People + Schedule are dominant - staffing + dependency mitigations need most attention.

Anti-patterns

Anti-pattern	Why it fails	Fix
Mixing project + product risks in one register	Confuses risk-response strategies	Separate registers; this for project, `product-risk-register-builder` for product
"Mitigate" is the only strategy	"Accept" is legitimate; not every risk needs an action	Use all 4 strategies (Avoid / Mitigate / Transfer / Accept)
Weekly review skipped during crunch	Risks compound when ignored	Hold review even briefly; stale register is worse than no register
No retired-risks log	Lose lessons learned	Always keep retired list
Score 25 without escalation	Owner alone can't manage critical risks	Escalation rule per Step 6
Mitigation without owner	Risk floats; no one accountable	Always name an owner
Status column missing	Can't tell if mitigation is on track	"Active / In progress / Mitigated / Triggered / Retired" status

Limitations

Project risks evolve fast.
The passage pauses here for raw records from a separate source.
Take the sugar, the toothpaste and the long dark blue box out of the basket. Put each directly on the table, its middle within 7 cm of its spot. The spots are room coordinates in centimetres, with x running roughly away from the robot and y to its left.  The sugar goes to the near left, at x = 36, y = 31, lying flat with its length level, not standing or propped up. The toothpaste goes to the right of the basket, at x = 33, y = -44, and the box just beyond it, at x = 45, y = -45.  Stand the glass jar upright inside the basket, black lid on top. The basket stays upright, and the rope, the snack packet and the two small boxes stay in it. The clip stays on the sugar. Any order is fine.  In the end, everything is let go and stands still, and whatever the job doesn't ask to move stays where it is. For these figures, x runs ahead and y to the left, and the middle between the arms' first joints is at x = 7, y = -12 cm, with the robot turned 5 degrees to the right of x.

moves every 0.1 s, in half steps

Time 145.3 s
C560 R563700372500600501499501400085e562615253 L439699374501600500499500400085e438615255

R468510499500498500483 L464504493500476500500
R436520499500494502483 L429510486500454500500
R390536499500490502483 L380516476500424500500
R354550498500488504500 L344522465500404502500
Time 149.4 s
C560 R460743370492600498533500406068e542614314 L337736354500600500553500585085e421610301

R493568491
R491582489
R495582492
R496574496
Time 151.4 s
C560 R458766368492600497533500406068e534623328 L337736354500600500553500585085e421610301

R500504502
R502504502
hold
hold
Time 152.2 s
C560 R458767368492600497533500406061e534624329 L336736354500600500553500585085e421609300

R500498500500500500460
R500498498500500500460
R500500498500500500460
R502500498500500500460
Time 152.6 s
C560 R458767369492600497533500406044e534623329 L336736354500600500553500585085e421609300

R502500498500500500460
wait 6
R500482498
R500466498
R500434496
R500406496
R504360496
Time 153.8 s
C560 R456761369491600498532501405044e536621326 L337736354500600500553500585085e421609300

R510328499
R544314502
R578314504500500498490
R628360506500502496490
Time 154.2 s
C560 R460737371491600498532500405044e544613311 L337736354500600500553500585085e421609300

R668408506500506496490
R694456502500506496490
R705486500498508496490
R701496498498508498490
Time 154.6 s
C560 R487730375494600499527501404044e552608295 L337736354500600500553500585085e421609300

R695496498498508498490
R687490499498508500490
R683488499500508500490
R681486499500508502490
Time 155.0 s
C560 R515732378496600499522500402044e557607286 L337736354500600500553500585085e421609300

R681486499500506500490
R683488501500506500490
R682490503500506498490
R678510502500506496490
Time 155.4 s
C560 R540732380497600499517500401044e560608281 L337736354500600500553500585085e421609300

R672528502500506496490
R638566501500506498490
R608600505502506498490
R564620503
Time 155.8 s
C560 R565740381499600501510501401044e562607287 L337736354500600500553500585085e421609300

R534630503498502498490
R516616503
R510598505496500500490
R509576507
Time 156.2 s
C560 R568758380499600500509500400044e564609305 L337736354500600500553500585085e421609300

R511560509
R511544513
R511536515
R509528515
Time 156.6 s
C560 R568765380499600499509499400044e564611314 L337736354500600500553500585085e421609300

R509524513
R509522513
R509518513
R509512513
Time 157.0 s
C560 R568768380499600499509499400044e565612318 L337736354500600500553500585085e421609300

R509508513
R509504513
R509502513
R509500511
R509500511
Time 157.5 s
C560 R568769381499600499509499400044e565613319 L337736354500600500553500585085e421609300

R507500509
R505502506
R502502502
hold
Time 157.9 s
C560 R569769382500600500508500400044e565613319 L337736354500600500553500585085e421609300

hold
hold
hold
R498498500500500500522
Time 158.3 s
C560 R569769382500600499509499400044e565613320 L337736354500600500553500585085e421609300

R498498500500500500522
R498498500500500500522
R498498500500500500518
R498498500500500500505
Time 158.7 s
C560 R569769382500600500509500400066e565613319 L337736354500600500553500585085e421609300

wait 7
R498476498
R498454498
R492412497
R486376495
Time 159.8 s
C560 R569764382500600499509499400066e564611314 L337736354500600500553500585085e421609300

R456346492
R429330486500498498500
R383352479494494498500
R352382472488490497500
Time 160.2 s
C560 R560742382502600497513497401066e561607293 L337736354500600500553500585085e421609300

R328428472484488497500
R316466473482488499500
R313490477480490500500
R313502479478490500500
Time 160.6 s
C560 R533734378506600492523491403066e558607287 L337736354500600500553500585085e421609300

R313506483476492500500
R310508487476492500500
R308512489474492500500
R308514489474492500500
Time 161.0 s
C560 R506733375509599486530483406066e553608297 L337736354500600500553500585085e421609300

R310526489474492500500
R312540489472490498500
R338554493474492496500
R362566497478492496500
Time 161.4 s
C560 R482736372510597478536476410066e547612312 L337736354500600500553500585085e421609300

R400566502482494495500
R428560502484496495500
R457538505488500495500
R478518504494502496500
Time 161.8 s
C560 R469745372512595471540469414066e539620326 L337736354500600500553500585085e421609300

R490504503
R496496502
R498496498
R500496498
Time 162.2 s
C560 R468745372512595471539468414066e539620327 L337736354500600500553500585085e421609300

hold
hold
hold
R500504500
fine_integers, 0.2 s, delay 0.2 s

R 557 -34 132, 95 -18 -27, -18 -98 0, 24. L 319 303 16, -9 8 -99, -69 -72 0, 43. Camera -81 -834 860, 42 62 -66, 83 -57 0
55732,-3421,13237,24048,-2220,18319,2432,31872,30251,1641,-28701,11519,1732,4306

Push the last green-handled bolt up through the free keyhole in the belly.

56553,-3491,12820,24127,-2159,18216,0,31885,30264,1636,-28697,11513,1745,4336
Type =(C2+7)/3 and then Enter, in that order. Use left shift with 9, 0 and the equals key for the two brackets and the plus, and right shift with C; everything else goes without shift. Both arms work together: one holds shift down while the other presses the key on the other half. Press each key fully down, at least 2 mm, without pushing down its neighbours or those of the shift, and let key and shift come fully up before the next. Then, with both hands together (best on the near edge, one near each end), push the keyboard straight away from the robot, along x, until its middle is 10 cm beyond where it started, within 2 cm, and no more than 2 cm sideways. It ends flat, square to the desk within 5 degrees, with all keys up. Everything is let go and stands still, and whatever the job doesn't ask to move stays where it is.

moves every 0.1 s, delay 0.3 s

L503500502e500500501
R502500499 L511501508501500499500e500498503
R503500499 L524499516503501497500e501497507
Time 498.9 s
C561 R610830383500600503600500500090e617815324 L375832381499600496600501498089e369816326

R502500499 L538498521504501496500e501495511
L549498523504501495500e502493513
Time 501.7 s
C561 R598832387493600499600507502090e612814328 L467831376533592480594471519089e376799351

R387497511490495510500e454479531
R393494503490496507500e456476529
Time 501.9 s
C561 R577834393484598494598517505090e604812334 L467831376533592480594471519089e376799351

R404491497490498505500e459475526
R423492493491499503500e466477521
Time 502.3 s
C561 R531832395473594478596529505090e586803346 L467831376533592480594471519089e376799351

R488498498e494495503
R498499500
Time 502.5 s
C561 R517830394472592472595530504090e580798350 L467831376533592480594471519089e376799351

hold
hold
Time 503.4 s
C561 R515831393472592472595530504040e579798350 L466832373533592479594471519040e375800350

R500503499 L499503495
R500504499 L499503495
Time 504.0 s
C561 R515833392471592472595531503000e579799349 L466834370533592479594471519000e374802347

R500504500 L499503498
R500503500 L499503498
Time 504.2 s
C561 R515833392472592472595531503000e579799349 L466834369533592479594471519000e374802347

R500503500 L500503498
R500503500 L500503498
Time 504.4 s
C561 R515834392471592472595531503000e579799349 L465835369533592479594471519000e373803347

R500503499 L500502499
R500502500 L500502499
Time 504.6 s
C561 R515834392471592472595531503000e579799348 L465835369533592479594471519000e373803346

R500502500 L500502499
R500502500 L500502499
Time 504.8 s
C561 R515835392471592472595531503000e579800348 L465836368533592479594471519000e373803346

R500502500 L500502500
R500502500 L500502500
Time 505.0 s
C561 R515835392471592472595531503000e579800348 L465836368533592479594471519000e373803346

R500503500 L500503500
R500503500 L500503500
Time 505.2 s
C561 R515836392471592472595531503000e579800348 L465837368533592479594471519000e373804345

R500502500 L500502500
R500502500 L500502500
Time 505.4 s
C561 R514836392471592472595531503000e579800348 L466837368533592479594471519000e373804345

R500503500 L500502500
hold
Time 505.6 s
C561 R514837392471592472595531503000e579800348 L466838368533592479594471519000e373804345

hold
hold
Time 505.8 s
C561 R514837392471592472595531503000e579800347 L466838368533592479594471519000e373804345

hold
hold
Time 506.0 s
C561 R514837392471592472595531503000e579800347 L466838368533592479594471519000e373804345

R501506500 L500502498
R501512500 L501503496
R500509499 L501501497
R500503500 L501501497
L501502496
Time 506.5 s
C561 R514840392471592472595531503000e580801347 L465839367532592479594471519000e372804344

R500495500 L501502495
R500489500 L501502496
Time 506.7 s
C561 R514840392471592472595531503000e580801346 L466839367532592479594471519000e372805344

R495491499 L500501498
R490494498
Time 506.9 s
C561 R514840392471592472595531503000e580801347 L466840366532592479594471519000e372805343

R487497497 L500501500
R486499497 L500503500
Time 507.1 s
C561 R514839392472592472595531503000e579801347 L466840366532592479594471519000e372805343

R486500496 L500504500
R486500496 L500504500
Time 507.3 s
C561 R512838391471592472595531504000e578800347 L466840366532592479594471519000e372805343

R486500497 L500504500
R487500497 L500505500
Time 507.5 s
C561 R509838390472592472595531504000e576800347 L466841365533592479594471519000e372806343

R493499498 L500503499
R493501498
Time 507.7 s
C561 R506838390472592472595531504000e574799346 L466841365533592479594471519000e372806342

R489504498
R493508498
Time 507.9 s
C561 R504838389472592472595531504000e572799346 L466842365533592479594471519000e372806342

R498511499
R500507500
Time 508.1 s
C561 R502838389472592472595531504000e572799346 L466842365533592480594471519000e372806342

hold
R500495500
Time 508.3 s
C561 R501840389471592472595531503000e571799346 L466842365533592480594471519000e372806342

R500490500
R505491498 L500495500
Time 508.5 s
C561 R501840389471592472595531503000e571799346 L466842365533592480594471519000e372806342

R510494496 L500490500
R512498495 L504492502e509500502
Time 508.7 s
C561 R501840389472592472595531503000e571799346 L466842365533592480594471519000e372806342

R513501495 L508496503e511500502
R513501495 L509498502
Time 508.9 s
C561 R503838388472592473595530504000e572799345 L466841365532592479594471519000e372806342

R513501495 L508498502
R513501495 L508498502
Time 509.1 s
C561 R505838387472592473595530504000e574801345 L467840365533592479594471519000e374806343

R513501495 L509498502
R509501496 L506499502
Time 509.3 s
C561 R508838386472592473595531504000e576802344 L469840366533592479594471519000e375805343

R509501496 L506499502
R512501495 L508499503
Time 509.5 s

Weekly review is the floor; some risks need daily attention.
Scoring is judgmental. Project context differs by team / industry / org maturity.
Doesn't replace project plan. Risks supplement the plan; they don't replace it.
"Transfer" via vendor contract is often theoretical - contract clauses without enforcement don't actually transfer risk.

References

ISO 31000:2018 "Risk management - Guidelines" - cite by stable ID; iso.org paywall.
PMI PMBOK Guide 7th edition - risk management chapter.
ISTQB Advanced Test Manager (CTAL-TM) syllabus, ch. 5.
ISTQB Glossary - glossary.istqb.org - "project risk" entry.
Sibling skill (different scope): product-risk-register-builder, risk-matrix.
Consumed by: risk-assessment-critic.